Глухота, отсутствие звуков в противоположность голосу признавалась знаком «того света», поэтому при покойнике говорили шепотом. Как только покойник покидал родной дом, он переставал слышать, переходил в мир глухих, то есть в загробный мир.
Взгляд, как столь же материальная вещь, что и голос, осмысливался амбивалентно: он мог быть добрым и злым. Заглядывая в печь, можно было и прогнать покойника и вызвать смерть (если в печь заглядывали после похорон, то избавлялись от страха перед умершим; если же в печь заглядывала невеста, то она желала смерти родителей жениха). Запрет и призыв, заложенные в силе взгляда, срабатывали при общении с потусторонним миром [подробнее см.: 15; 16].
Все это вместе взятое и делало поцелуй той заветной «печатью», с помощью которой закреплялась целостность того или иного тела. Сила поцелуя могла быть направлена не только на человека, но и на все остальные части макрокосмического Тела. Например, целование земли, заменившее поедание земли, считалось у древних славян самой страшной клятвой, нарушение которой могло повлечь смерть. С принятием христианства землю заменил крест, а крестное целование стало официальной юридической процедурой при всех важнейших частных и государственных актах. Целование креста как присяга прослеживается во многих источниках (договорных грамотах русских князей, летописных повестях, церковно-учительных произведениях и т. п.). Так, например, в договорной грамоте Дмитрия Ивановича (Донского) в 1375 году говорилось: «А што ти слыша ото крестьянина или от поганина о нашем добре…, а то ти нам поведати по правде, по целованью, без хитрости» [6, с. 95]. Новгородский посадник должен был судить суд «право по крестному целованию» [14]. Правда, крестное целование можно было отменить (снять, сложить), что позволяли себе князья и власти: «А к Олдьгерду ти и к его братьи… целованье сложити», «А что послове княжи Михайлове целовали крест к Новугороду, с тых Новгород целованье снял» [3, с. 98; 4, с. 95]. Однако, нарушение крестного целования считалось тяжким грехом, когда, как пишут летописцы, «взяв (город) чрез крестное целование», «отложив с себе целование», «скинув крестную грамоту» и т. п., кто-либо преступал клятву, скрепленную целованием креста.
Христианство внесло существенные коррективы в восприятие человека, перенеся акцент с тела на душу. Теперь в человеке видели прежде всего духовное начало, вдунутое Богом при сотворении Адама, а уж потом плоть, греховную по своим задаткам.
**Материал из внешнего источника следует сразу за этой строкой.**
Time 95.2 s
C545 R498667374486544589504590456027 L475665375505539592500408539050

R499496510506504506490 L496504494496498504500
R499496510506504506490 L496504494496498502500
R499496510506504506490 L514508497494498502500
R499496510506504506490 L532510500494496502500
Христианство отвергало все, связанное с языческим отношением к человеку. «Святое целование», происходившее в пасхальные праздники Воскресения Христова, символизировало всеобщую любовь и братство, независимое от социального положения, ведь троекратно целовали друг друга на протяжении 40 дней после Пасхи первые встречные на улицах, невзирая на возраст, пол, положение, богатство, происхождение и т. д. «Домострой» XVI века содержал указания, как именно должны целовать друг друга «христосующиеся»: «…дух в себе удержав, поцеловатися, а губами не плюскати» [5, с. 72].
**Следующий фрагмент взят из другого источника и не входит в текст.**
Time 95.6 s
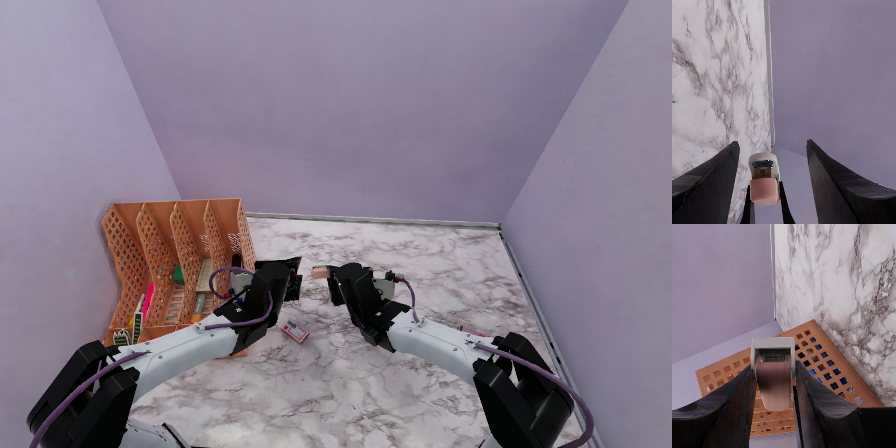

Еще в 1200 году был известен на Руси в составе Монастырского устава «Чин целования» в Светлое Воскресение, описывающий церемонию во всех деталях. Основное место в нем отводилось священным поцелуям — сначала Евангелия, потом игумена, затем остальных присутствующих на богослужении.
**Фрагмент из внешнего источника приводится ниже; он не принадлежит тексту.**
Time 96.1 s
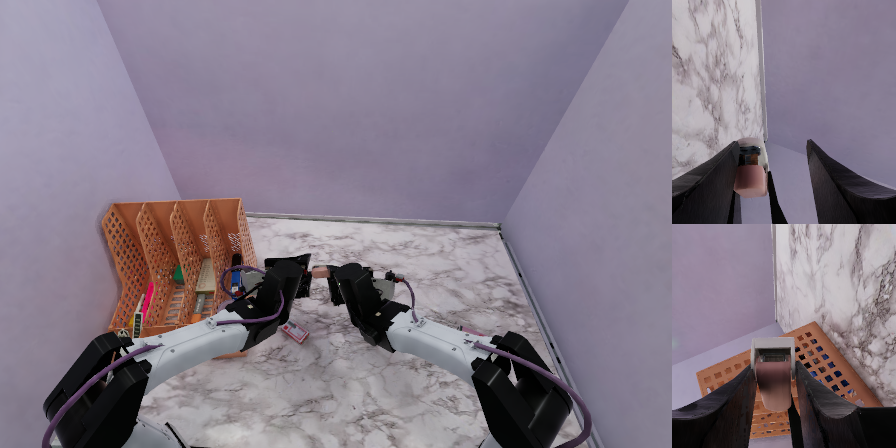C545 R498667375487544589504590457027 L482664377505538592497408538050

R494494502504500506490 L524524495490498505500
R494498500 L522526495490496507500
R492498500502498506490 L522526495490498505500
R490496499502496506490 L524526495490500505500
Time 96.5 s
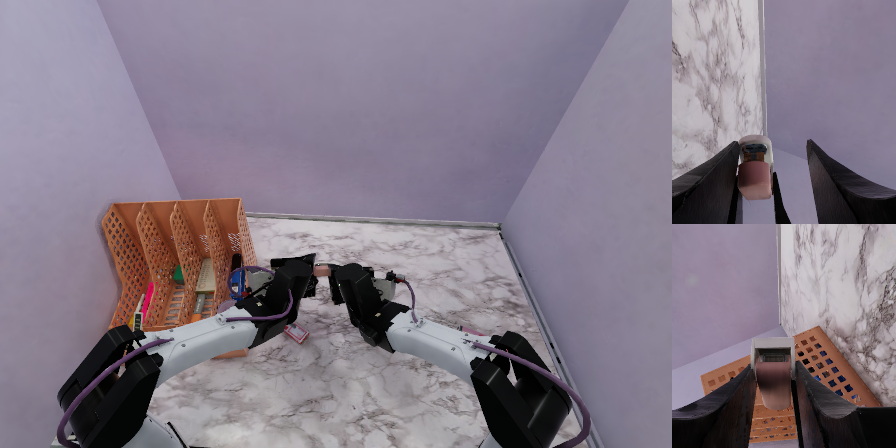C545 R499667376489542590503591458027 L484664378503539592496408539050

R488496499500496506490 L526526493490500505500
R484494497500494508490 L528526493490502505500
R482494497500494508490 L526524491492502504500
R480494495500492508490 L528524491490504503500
Столь же распространенным было и остается обрядовое целование икон, священных предметов, руки или края облачения церковного иерарха и пр. Поцелуй в религиозных обрядах знаменует преданность и верность. Вот, к примеру, как об этом писал в «Слове о законе и благодати» первый русский митрополит Иларион в середине XI века: «Еже целование архангел даст девици (деве Марии), будет и граду сему», «Мощи их с любовью и верою целую» [17, c. 48, 61].
Не случайно также знаменитый поцелуй Иуды стал символом дьявольского предательства.
Древняя Русь и после принятия христианства не отказалась от языческого толкования поцелуя, соединив его с библейским. Особенно живучими оказались дохристианские представления о нем в народной среде, где язычество никогда не уходило в небытие. Смысл, вкладываемый древними русичами в действо целования, во многом оставался прежним.
Поцелуй был наивысшей формой выражения преданности, доброжелательности, как по отношению к родственникам, так и по отношению к друзьям, знакомым, в особенности, гостям. Древнейшие русские письма на бересте — берестяные грамоты, которых в одном Великом Новгороде археологи насчитывают уже около тысячи — знают две основные формы обращения: поклон («поклоняние») и целование («целовь») [см.: 20]. Первое как бы общепринятое вежливое обращение к адресату, второе же — более значимое, выражающее наивысшую форму привязанности, уважения, любви.